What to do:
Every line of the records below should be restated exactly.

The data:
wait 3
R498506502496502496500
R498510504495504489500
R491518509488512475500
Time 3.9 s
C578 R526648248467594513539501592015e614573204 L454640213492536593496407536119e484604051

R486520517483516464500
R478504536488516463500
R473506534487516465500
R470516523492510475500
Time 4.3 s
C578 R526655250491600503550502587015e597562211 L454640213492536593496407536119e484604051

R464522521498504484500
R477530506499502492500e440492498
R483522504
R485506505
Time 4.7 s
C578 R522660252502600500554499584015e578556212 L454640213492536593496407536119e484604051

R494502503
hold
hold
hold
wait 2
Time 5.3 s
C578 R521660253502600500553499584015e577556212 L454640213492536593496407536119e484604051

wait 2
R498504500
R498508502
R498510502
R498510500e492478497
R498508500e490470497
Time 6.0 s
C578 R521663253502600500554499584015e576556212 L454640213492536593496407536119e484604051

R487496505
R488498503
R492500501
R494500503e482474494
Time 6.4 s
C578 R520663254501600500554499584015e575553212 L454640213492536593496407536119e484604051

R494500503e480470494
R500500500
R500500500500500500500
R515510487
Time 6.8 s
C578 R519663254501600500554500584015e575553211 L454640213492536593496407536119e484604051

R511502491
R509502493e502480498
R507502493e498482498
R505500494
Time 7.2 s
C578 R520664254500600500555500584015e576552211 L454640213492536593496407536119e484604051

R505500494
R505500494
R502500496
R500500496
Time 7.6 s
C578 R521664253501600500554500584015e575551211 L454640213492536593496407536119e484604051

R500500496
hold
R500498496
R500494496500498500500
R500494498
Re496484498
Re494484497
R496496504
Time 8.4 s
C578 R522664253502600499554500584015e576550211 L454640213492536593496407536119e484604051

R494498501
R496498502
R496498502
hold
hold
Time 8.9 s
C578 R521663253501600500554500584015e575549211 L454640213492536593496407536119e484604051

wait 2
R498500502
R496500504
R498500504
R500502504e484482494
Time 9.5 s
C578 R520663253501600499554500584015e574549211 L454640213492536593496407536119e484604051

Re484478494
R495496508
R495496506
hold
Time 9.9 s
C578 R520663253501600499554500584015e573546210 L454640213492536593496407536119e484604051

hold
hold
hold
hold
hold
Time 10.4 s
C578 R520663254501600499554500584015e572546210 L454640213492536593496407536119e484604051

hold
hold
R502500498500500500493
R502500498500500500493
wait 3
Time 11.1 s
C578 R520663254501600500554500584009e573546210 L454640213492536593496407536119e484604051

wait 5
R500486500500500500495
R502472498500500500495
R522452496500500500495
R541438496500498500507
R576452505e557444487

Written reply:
wait 3
R498506502496502496500
R498510504495504489500
R491518509488512475500
Time 3.9 s
C578 R526648248467594513539501592015e614573204 L454640213492536593496407536119e484604051

R486520517483516464500
R478504536488516463500
R473506534487516465500
R470516523492510475500
Time 4.3 s
C578 R526655250491600503550502587015e597562211 L454640213492536593496407536119e484604051

R464522521498504484500
R477530506499502492500e440492498
R483522504
R485506505
Time 4.7 s
C578 R522660252502600500554499584015e578556212 L454640213492536593496407536119e484604051

R494502503
hold
hold
hold
wait 2
Time 5.3 s
C578 R521660253502600500553499584015e577556212 L454640213492536593496407536119e484604051

wait 2
R498504500
R498508502
R498510502
R498510500e492478497
R498508500e490470497
Time 6.0 s
C578 R521663253502600500554499584015e576556212 L454640213492536593496407536119e484604051

R487496505
R488498503
R492500501
R494500503e482474494
Time 6.4 s
C578 R520663254501600500554499584015e575553212 L454640213492536593496407536119e484604051

R494500503e480470494
R500500500
R500500500500500500500
R515510487
Time 6.8 s
C578 R519663254501600500554500584015e575553211 L454640213492536593496407536119e484604051

R511502491
R509502493e502480498
R507502493e498482498
R505500494
Time 7.2 s
C578 R520664254500600500555500584015e576552211 L454640213492536593496407536119e484604051

R505500494
R505500494
R502500496
R500500496
Time 7.6 s
C578 R521664253501600500554500584015e575551211 L454640213492536593496407536119e484604051

R500500496
hold
R500498496
R500494496500498500500
R500494498
Re496484498
Re494484497
R496496504
Time 8.4 s
C578 R522664253502600499554500584015e576550211 L454640213492536593496407536119e484604051

R494498501
R496498502
R496498502
hold
hold
Time 8.9 s
C578 R521663253501600500554500584015e575549211 L454640213492536593496407536119e484604051

wait 2
R498500502
R496500504
R498500504
R500502504e484482494
Time 9.5 s
C578 R520663253501600499554500584015e574549211 L454640213492536593496407536119e484604051

Re484478494
R495496508
R495496506
hold
Time 9.9 s
C578 R520663253501600499554500584015e573546210 L454640213492536593496407536119e484604051

hold
hold
hold
hold
hold
Time 10.4 s
C578 R520663254501600499554500584015e572546210 L454640213492536593496407536119e484604051

hold
hold
R502500498500500500493
R502500498500500500493
wait 3
Time 11.1 s
C578 R520663254501600500554500584009e573546210 L454640213492536593496407536119e484604051

wait 5
R500486500500500500495
R502472498500500500495
R522452496500500500495
R541438496500498500507
R576452505e557444487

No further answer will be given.